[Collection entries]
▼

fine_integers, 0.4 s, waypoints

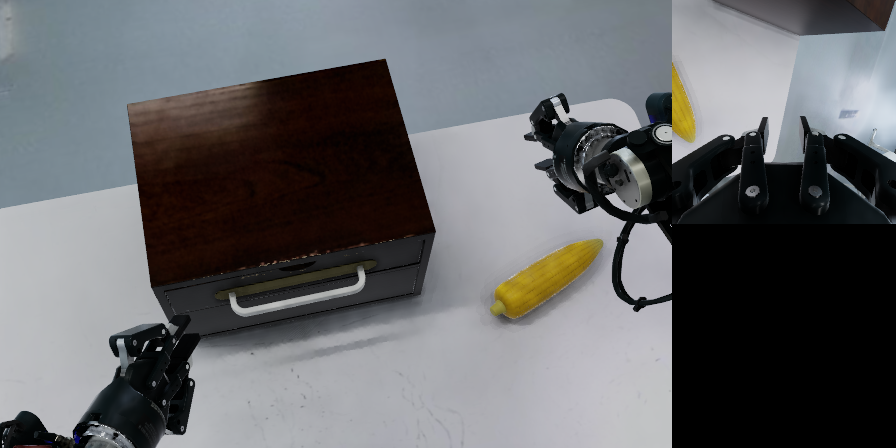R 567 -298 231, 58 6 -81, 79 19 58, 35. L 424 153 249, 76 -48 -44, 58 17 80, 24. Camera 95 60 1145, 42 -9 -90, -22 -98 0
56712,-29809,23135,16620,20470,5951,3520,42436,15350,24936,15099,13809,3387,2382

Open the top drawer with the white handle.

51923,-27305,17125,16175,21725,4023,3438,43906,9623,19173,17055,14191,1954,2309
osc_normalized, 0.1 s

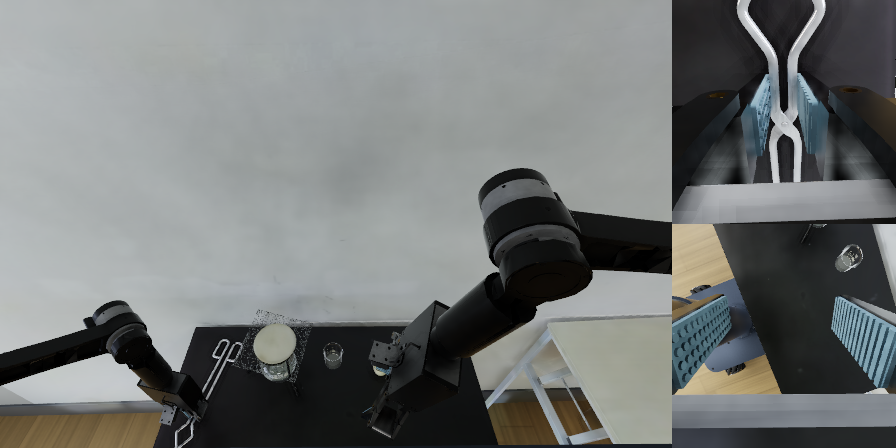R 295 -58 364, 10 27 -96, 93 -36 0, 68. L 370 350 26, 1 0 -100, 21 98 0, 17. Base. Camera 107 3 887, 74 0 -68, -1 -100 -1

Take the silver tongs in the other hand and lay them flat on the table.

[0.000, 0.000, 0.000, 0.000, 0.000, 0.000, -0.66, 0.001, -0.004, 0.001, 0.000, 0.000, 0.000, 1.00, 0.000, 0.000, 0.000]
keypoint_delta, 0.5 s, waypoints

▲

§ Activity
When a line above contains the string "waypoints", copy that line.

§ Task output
fine_integers, 0.4 s, waypoints
keypoint_delta, 0.5 s, waypoints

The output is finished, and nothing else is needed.